Услышав слова — «совсем слепой», я понял причину дискомфорта и, вернувшись в ванную — единственный островок безмятежности в доме — ловко пришлёпал на глаза темно-синие контактные линзы леди Ди.
— Так. С сегодняшнего дня. Надоело. Надоел ты со своей газетой, понял да? Вон соседка — Маринка работу предлагает. Убирать по вечерам корейский ресторан. Чем не работа? Совсем близко — на велосипеде сможешь ездить. И покушаешь там же.
Известие о хорошей работе вспыхнуло во мне холодным недобрым огнём.
Я не понимаю природу происхождения человеческой злости. У меня нет статистики и хромает теория. Но иногда приходит такой холодный обжигающий как кислота огонь, и тогда я превращаюсь в настоящее исчадие ада. К счастью ненадолго. И к счастью эти приступы крайне редки.
— Какой ресторан? Какая еще нахер Маринка? Ты чо? Какой ссука «покушаешь там же»? Ты ваще уже нахлобучилась? Края потеряла из виду?
— А что? Что такого? И ресторан! Вполне неплохо для начала! Или ты наивно рассчитываешь завтра ж устроиться в американское посольство? Ребёнок. Тупой ребёнок. Знаешь какие люди деньги платят, чтоб хоть уборщицей туда воткнуться? Проснись!

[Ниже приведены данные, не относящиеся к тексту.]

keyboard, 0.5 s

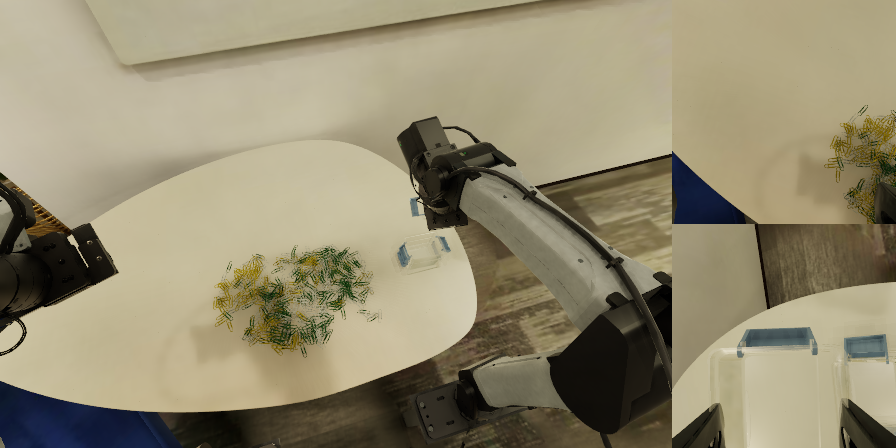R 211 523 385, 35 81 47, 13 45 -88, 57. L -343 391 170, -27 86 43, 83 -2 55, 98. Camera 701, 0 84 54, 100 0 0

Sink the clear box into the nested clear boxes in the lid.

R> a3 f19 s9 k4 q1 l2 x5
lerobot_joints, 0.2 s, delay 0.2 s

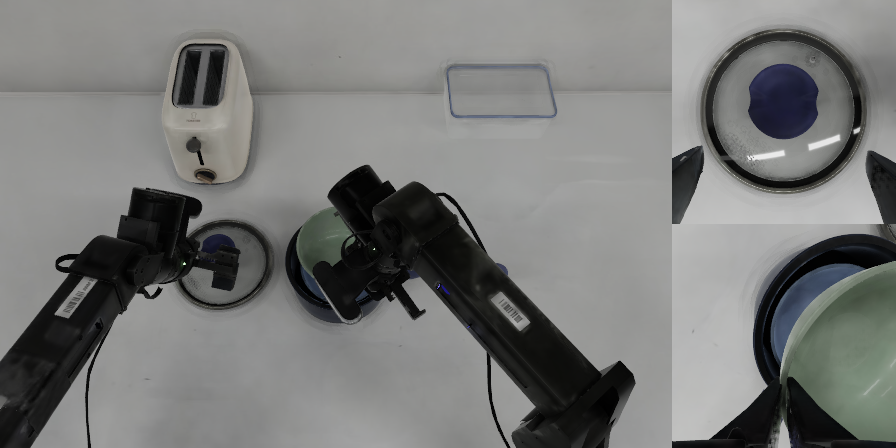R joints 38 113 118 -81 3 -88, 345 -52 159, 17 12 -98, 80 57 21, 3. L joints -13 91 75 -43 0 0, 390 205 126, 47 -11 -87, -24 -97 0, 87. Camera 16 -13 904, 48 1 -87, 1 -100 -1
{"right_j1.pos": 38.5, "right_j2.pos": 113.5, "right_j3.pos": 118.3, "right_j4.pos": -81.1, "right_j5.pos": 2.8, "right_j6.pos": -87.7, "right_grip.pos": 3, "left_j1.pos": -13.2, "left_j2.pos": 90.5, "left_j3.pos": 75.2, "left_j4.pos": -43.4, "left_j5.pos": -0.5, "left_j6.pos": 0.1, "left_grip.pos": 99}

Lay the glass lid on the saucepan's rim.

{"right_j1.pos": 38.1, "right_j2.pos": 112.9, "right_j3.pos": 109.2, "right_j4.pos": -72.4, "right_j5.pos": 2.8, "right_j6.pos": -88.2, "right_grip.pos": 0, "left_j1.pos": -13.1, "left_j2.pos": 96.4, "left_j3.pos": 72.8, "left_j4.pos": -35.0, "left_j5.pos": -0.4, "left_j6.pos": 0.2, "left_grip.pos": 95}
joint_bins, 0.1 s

— Ну не полы же мне мыть на свободе, правильно?
— Неправильно. У тебя семья — вот приоритет. Начни с малого. Холодильник заполни. И — в свободное время — пожалуйста — ищи работу своей мечты.

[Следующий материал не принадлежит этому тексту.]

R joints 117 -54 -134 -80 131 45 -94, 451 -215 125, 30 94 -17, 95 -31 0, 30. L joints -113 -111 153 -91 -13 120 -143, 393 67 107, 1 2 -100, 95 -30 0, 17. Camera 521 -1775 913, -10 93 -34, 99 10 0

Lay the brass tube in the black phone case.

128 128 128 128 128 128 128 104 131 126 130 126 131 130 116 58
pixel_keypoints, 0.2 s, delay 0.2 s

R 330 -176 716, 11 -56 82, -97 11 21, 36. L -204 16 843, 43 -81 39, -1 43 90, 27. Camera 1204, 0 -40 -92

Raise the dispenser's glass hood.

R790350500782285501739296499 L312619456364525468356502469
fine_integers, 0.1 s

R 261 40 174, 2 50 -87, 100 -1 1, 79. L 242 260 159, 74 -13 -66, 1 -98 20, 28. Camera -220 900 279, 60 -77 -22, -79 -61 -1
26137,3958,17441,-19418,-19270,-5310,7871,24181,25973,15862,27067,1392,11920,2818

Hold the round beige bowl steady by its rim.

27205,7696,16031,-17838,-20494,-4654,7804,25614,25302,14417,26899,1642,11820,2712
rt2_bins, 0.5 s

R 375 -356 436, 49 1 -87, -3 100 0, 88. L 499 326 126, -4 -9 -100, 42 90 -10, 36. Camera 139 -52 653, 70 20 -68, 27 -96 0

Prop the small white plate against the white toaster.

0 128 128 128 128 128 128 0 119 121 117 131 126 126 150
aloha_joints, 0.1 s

Мне захотелось сказать что-то язвительное, но никак ничего не шло в голову. От волнения я скатился на примитивную привычную феню:
— Да ты попутала божий дар с трымвайной ручкой! Сука! Не катит боярину полы-то шкурять! Мне западло что-то тяжелее хуя подымать, босота!
Я изящно провёл по воздуху веером из воровских пальцев.
Сценка из мест где нет кругов на унитазах, но по утрам поёт Круг — совсем не произвела на Ди никакого впечатления. Аплодисментов не последовало.
— Скотина! При больном ребёнке! Следи за своей помойной ямой. Бандюга. А я вот, между прочем, в Париже работала в гостинице! И нечего! Не потеряла к себе уважения. И ещё маме деньги переводила. Вот так вот!
Я кинулся к окну. Задумывался драматический жест — сдвинуть на бок штору и продемонстрировать, что там вовсе даже не Париж, а поганый волгоградский бублик со спущенной на зиму водой. Дно устилает подсохшая и подмерзшая за зиму тина, в которой иногда мелькают топленые детские надувнушки.
Но рванул я занавесочку в горячке довольно неловко, и меня тут же огрел по башке тяжёлый, сорванный вместе с гардинами карниз.
— Ты что же это вытворяешь, козёл? Я сейчас участкового вызову!
Упоминание участкового зажгло меня едким огнём цепной злости. Я простил бы ей все — и крышки круга, и газеты засунутые мне в глотку и задницу, и блевотину чужого ребёнка приобретённого в моё отсутствие, и даже то, как она ещё вчера по-блядски раздвинула ноги, и еблась вот тут, передо мной, со своим бестолковым десантником Кириллом.
Простить угрозу вызвать ментов я не смогу, наверное, и родной матери. Менты — это мы с Шуряном и Валерчиком запинываем и мочимся в лицо этапнику, менты это Бахром, пьющий чай, пока мы раздаём террористам слова гимна, менты это тянущие свинцом почки, когда все время охота ссать. И это все она мне уготовала за какие-то паскудные сорванные гардины?